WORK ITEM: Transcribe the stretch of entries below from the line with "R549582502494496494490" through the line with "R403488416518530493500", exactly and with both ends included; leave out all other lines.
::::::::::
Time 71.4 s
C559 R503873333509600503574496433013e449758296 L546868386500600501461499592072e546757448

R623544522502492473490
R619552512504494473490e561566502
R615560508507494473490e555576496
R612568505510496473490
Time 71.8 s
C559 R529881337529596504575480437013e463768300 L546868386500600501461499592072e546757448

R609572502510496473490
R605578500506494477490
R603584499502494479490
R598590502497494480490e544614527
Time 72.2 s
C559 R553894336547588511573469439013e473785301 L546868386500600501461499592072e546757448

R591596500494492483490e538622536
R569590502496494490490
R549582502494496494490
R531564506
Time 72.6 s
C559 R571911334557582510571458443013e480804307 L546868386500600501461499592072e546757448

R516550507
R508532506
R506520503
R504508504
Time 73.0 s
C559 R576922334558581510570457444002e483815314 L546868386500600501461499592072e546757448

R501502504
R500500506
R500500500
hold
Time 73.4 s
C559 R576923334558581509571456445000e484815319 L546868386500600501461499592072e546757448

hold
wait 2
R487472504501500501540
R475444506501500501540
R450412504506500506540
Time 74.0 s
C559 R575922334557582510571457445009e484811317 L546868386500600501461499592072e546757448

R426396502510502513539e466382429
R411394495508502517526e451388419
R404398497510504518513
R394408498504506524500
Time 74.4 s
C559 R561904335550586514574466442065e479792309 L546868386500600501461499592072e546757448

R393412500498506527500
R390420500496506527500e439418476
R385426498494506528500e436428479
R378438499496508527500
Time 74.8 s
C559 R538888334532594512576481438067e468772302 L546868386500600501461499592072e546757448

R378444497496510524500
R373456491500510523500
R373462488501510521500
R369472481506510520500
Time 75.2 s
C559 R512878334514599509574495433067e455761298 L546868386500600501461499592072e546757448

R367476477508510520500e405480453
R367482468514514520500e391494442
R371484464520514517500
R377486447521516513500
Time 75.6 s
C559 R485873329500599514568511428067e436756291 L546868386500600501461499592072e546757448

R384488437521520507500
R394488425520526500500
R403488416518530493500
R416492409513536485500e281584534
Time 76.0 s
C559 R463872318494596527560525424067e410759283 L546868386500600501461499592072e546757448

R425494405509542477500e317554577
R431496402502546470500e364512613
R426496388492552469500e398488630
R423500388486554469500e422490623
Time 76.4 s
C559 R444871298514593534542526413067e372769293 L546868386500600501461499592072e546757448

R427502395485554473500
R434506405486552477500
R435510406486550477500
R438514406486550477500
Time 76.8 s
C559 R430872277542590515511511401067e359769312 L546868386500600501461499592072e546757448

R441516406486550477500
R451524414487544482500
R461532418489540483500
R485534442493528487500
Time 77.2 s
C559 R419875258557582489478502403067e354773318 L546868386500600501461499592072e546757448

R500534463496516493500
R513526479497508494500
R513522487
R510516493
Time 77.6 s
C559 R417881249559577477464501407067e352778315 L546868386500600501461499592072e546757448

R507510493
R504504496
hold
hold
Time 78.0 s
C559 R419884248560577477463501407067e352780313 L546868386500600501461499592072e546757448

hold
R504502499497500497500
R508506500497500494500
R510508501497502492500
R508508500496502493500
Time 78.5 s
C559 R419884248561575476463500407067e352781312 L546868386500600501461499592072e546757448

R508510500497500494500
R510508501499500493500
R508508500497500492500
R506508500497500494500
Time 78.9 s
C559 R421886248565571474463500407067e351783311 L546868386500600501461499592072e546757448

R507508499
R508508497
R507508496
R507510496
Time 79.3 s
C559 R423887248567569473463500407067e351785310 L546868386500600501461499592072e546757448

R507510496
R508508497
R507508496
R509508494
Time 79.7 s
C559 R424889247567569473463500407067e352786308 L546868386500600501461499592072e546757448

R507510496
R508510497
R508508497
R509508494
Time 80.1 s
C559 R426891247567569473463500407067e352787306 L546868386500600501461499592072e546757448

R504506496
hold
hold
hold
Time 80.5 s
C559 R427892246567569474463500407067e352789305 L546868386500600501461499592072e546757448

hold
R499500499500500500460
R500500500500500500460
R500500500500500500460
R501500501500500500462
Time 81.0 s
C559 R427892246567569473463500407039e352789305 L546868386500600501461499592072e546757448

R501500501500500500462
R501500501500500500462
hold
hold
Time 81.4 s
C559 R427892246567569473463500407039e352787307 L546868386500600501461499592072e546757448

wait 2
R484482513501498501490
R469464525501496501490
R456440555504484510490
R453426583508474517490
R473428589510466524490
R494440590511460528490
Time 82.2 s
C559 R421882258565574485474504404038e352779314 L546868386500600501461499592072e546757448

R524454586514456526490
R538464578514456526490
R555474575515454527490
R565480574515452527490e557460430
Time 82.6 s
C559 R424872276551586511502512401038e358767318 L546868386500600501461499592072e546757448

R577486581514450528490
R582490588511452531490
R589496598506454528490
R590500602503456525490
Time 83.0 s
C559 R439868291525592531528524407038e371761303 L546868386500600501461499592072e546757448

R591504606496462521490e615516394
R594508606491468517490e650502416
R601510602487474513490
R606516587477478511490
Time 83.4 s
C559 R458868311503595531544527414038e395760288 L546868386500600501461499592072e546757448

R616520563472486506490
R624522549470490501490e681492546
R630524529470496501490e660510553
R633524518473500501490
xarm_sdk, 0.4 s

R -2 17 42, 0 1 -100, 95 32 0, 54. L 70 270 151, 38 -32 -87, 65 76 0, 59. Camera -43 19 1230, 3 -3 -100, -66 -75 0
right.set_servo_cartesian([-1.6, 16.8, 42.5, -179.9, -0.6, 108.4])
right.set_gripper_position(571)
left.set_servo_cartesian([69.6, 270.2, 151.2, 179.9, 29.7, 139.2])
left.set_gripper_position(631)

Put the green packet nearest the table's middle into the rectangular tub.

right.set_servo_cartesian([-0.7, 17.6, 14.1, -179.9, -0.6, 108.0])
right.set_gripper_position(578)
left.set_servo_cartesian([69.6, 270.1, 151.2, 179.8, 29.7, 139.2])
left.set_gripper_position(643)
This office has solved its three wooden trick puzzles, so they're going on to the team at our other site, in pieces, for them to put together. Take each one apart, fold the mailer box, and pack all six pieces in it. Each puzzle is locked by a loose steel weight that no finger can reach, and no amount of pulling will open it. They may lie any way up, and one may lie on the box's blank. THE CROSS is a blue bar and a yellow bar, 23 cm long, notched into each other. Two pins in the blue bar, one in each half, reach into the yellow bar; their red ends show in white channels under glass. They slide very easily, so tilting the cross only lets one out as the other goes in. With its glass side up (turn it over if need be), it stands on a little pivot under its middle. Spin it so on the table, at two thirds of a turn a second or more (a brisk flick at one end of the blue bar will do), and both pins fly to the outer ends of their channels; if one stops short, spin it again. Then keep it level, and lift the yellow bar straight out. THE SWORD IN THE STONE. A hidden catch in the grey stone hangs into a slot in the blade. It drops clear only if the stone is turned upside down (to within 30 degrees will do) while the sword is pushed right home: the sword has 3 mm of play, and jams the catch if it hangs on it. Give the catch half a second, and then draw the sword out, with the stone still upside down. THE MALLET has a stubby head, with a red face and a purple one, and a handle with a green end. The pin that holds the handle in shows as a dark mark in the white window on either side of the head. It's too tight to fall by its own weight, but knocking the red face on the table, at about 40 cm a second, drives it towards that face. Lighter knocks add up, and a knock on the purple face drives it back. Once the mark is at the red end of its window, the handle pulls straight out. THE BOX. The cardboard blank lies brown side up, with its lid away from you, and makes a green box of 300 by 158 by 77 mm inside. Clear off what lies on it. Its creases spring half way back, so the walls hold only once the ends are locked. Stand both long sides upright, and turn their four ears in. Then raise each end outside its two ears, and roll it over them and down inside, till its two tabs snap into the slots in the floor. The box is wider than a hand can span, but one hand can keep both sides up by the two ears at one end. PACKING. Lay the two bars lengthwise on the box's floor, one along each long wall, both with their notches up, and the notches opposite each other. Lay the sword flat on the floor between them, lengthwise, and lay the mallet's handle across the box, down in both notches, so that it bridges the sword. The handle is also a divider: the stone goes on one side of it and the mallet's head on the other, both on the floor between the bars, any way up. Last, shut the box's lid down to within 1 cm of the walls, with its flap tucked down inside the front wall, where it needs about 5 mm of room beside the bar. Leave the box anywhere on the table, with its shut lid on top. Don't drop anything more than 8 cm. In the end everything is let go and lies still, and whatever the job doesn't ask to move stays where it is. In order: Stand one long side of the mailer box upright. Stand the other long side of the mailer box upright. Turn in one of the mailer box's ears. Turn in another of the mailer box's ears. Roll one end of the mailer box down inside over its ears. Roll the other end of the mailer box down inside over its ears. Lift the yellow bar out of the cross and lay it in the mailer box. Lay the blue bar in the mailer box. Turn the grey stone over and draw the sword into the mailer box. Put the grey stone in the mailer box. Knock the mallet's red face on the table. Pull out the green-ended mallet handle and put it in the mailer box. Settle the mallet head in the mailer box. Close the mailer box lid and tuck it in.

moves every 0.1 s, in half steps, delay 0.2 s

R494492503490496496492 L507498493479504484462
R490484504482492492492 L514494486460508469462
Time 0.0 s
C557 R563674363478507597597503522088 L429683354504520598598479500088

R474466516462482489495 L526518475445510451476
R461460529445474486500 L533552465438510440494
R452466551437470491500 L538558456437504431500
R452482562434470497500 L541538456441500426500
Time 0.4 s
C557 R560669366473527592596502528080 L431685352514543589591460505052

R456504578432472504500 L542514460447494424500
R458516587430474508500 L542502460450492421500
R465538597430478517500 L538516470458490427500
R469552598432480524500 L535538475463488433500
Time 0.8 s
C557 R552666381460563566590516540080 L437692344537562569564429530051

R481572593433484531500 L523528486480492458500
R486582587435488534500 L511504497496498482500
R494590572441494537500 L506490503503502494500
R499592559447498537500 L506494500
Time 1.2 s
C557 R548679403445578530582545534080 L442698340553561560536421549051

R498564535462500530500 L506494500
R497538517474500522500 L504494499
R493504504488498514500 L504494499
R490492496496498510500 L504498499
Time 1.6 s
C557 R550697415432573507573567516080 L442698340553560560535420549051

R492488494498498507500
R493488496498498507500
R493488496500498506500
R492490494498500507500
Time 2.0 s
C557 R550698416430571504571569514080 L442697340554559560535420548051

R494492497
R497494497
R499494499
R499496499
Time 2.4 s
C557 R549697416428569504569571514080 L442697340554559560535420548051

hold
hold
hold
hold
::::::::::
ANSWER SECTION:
R549582502494496494490
R531564506
Time 72.6 s
C559 R571911334557582510571458443013e480804307 L546868386500600501461499592072e546757448

R516550507
R508532506
R506520503
R504508504
Time 73.0 s
C559 R576922334558581510570457444002e483815314 L546868386500600501461499592072e546757448

R501502504
R500500506
R500500500
hold
Time 73.4 s
C559 R576923334558581509571456445000e484815319 L546868386500600501461499592072e546757448

hold
wait 2
R487472504501500501540
R475444506501500501540
R450412504506500506540
Time 74.0 s
C559 R575922334557582510571457445009e484811317 L546868386500600501461499592072e546757448

R426396502510502513539e466382429
R411394495508502517526e451388419
R404398497510504518513
R394408498504506524500
Time 74.4 s
C559 R561904335550586514574466442065e479792309 L546868386500600501461499592072e546757448

R393412500498506527500
R390420500496506527500e439418476
R385426498494506528500e436428479
R378438499496508527500
Time 74.8 s
C559 R538888334532594512576481438067e468772302 L546868386500600501461499592072e546757448

R378444497496510524500
R373456491500510523500
R373462488501510521500
R369472481506510520500
Time 75.2 s
C559 R512878334514599509574495433067e455761298 L546868386500600501461499592072e546757448

R367476477508510520500e405480453
R367482468514514520500e391494442
R371484464520514517500
R377486447521516513500
Time 75.6 s
C559 R485873329500599514568511428067e436756291 L546868386500600501461499592072e546757448

R384488437521520507500
R394488425520526500500
R403488416518530493500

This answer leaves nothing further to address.